Avancées de la médecine dans le monde arabo-musulman


Bertrand Hauchecorne

Trois grands penseurs du monde arabo-musulman ont révolutionné au Moyen-âge les connaissances et les pratiques médicales. Leur enseignement a influencé l'Occident, des siècles durant.

Rhazès

Abou Bakr Mohammad ibn Zakariya ar-Razi, connu en France sous le nom de Rhazès, est né en 865 à Ray, ville proche de l'actuelle Téhéran. De langue persane, il écrira toute son œuvre en arabe. D'abord musicien, il s'intéresse très vite à l'alchimie, la philosophie, les mathématiques et l'astronomie. Il affirme en particulier que la terre est ronde, idée qui était très loin d'être acceptée par tous à l'époque. Atteint d'une maladie des yeux, il se tourne vers la médecine après 30 ans et se plonge dans les œuvres de Galien et d'Hippocrate. On le charge alors de la direction d'un hôpital, et c'est de manière très rationnelle qu'il le dirige en insistant sur l'importance de la prévention et de la diététique. Il explique l'importance d'observer de manière précise les symptômes et d'en déduire le bon diagnostic grâce aux connaissances théoriques qu'il a établies. Le premier, il remarque que certains dérèglements ont des origines psychosomatiques. Rhazès est surtout connu pour avoir développé la pharmacologie en tant que discipline inhérente à la médecine et il est sans doute le premier à introduire des éléments chimiques comme médicaments. Son influence dans le domaine durera en Occident jusqu'au xviie siècle. On lui doit de nombreux ouvrages, en particulier Kitab al-Hawi fi al-Tibb, une somme de toutes les connaissances médicales de l'époque.   

 

Avicenne

Né près de Boukhara vers 980, Avicenne, de son vrai nom Ibn Sina, s'intéresse très jeune à de nombreuses disciplines.

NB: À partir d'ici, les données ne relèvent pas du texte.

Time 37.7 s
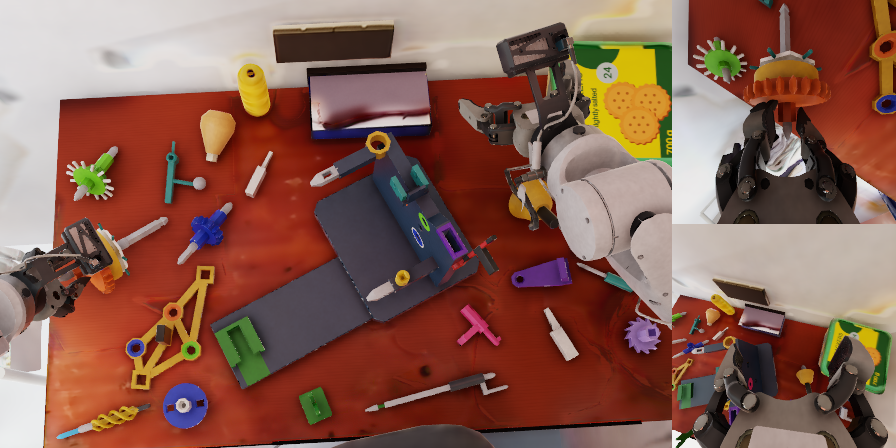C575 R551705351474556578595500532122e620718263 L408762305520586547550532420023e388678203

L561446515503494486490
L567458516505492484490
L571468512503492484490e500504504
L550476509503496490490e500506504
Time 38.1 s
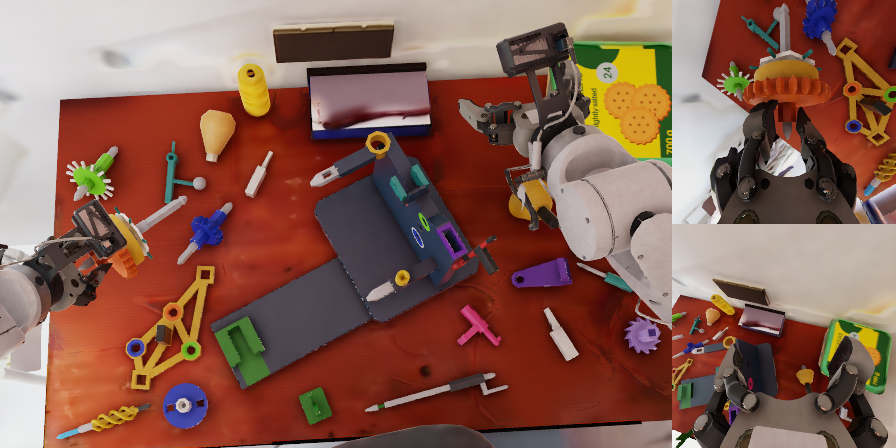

Il reste célèbre comme philosophe et comme médecin. Cependant, il étudie aussi les sciences et s'intéresse tant à l'algèbre qu'à la géométrie. C'est sans doute par une approche théologique qu'il se penche sur la notion d'infini et réfléchit aussi sur la notion de continu. En logique, il reprend le principe de non contradiction d'Aristote. Il préconise aussi, bien avant Descartes, l'expérimentation pour faire avancer les sciences.

À 18 ans, il achève des études de médecine et entame alors la traduction en arabe des œuvres d'Hippocrate et de Galien. Il vit alors à la cour et se fait une grande réputation en soignant des personnages influents. Suite à une disgrâce, il se réfugie à la cour de l'Emir d'Ispahan. Atteint en 1037 de troubles gastriques, il décède sans réussir à se soigner.

 

Avicenne écrit de très nombreux ouvrages tant en philosophie qu'en théologie. Cependant son Canon de la médecine, en arabe
Al-Qânûn fi'l-Tibb, achevé en 1025, connaîtra un immense succès tant en Orient qu'en Occident. On y trouve des descriptions minutieuses des maladies, y compris des troubles nerveux. Avicenne s'interroge sur leur propagation et propose des remèdes. 

 

Averroès

Averroès, de son vrai nom, Ibn Rochd, voit le jour à Cordoue en 1126. Sa renommée en tant que philosophe, en particulier son analyse d'Aristote, se diffuse dans les Universités de l'Occident médiéval. Aussi, on oublie parfois la composante scientifique du personnage, en particulier ses travaux sur la médecine. 

Averroès suit à Cordoue des études de théologie et ce n'est qu'ensuite qu'il étudie les sciences, en particulier l'astronomie, la physique et la médecine. À la demande du Calife, il se lance dans l'étude d'Aristote dont il deviendra le principal commentateur.

Connu aussi comme médecin, Averroès insiste sur la nécessité de s'appuyer sur l'observation et l'expérimentation. Son apport se concentre surtout sur un étude détaillée de l'anatomie. Il recueille tout son savoir médical dans un ouvrage qu'il intitule Kitab al-Kulliyate fi al-Tibb (le livre de la médecine universelle), connu en Occident sous le nom latinisé de Colliget

 

Suspecté d'hérésie à la fin de sa vie, il termine ses jours à Marrakech, loin de son Andalousie natale. Son œuvre, longtemps délaissée par les Arabes, se transmettra avant tout grâce à des traducteurs juifs pour atteindre l'Occident chrétien.